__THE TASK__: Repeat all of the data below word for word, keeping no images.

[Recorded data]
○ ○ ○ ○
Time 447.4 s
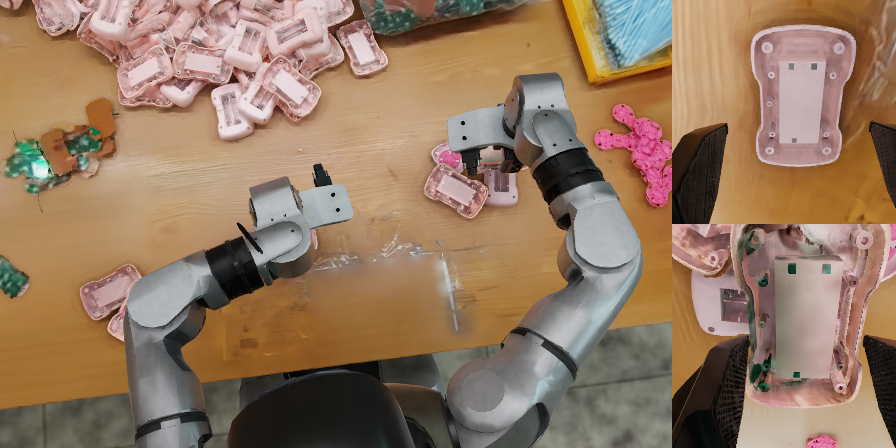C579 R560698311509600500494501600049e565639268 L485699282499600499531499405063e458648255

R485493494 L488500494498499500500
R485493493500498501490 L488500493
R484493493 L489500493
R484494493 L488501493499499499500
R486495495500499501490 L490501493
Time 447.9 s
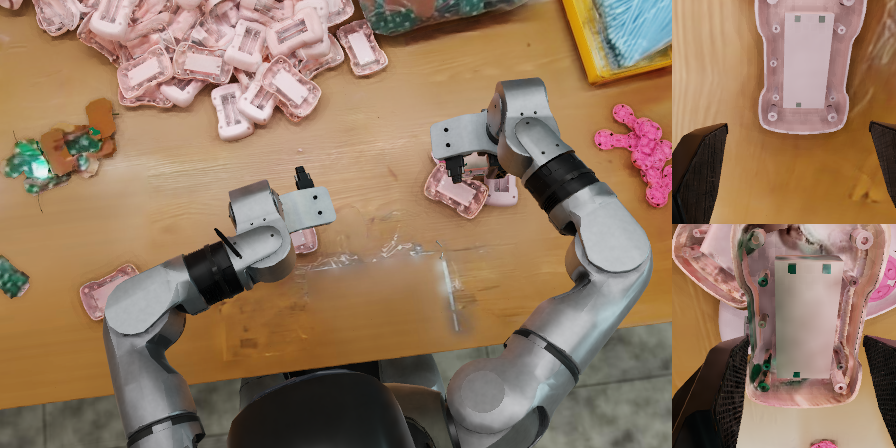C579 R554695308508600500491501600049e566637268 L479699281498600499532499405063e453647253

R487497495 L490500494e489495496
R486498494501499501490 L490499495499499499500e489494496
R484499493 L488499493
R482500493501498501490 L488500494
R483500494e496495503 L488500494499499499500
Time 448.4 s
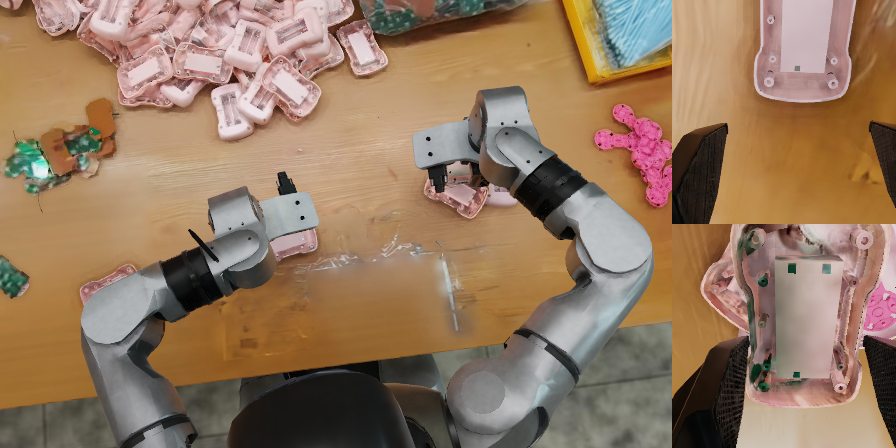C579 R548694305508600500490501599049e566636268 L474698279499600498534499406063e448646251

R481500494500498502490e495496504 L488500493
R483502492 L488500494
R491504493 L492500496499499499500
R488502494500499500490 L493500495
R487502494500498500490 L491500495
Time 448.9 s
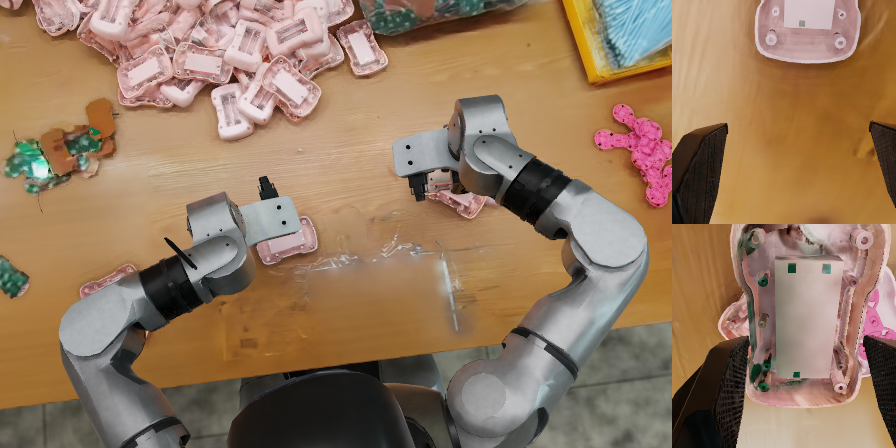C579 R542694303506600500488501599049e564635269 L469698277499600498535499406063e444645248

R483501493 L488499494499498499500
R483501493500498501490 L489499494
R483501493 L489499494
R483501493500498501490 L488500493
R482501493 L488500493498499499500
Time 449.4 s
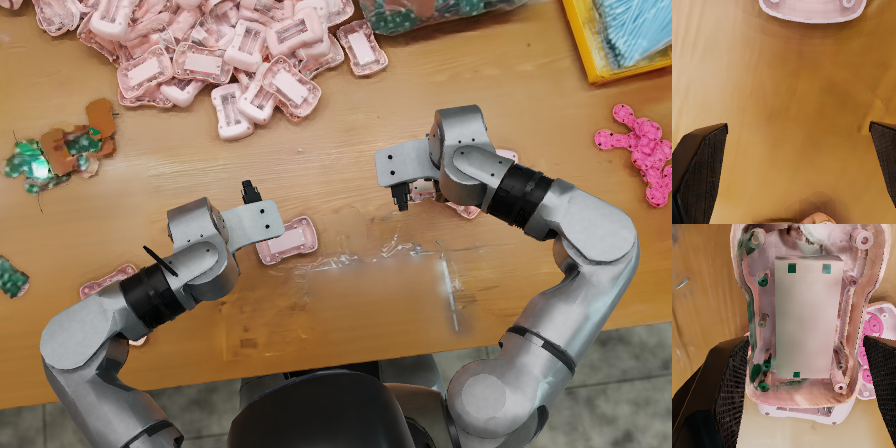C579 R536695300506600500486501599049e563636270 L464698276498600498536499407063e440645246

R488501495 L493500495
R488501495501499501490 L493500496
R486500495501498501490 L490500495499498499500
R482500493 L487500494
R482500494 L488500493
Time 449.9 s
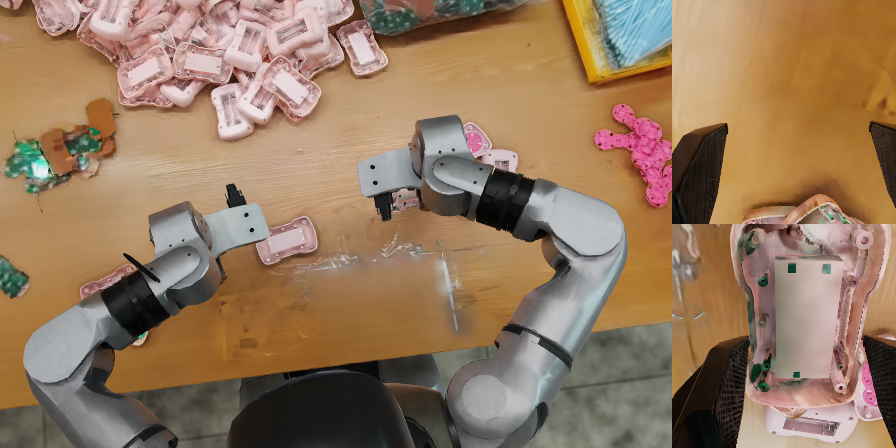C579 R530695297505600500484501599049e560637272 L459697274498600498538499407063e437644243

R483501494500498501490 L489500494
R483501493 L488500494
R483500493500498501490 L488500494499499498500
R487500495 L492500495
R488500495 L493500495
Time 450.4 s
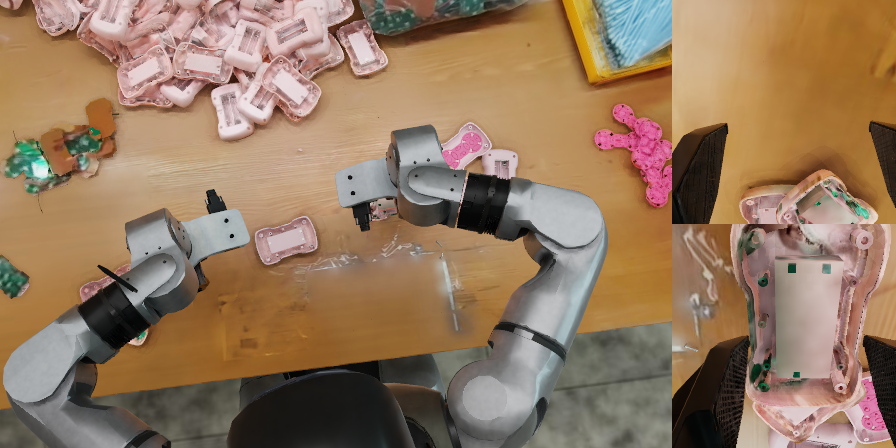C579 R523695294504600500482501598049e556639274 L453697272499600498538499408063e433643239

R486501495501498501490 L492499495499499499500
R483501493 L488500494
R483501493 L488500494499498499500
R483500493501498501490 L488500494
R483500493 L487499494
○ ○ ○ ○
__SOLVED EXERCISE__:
Time 447.4 s
C579 R560698311509600500494501600049e565639268 L485699282499600499531499405063e458648255

R485493494 L488500494498499500500
R485493493500498501490 L488500493
R484493493 L489500493
R484494493 L488501493499499499500
R486495495500499501490 L490501493
Time 447.9 s
C579 R554695308508600500491501600049e566637268 L479699281498600499532499405063e453647253

R487497495 L490500494e489495496
R486498494501499501490 L490499495499499499500e489494496
R484499493 L488499493
R482500493501498501490 L488500494
R483500494e496495503 L488500494499499499500
Time 448.4 s
C579 R548694305508600500490501599049e566636268 L474698279499600498534499406063e448646251

R481500494500498502490e495496504 L488500493
R483502492 L488500494
R491504493 L492500496499499499500
R488502494500499500490 L493500495
R487502494500498500490 L491500495
Time 448.9 s
C579 R542694303506600500488501599049e564635269 L469698277499600498535499406063e444645248

R483501493 L488499494499498499500
R483501493500498501490 L489499494
R483501493 L489499494
R483501493500498501490 L488500493
R482501493 L488500493498499499500
Time 449.4 s
C579 R536695300506600500486501599049e563636270 L464698276498600498536499407063e440645246

R488501495 L493500495
R488501495501499501490 L493500496
R486500495501498501490 L490500495499498499500
R482500493 L487500494
R482500494 L488500493
Time 449.9 s
C579 R530695297505600500484501599049e560637272 L459697274498600498538499407063e437644243

R483501494500498501490 L489500494
R483501493 L488500494
R483500493500498501490 L488500494499499498500
R487500495 L492500495
R488500495 L493500495
Time 450.4 s
C579 R523695294504600500482501598049e556639274 L453697272499600498538499408063e433643239

R486501495501498501490 L492499495499499499500
R483501493 L488500494
R483501493 L488500494499498499500
R483500493501498501490 L488500494
R483500493 L487499494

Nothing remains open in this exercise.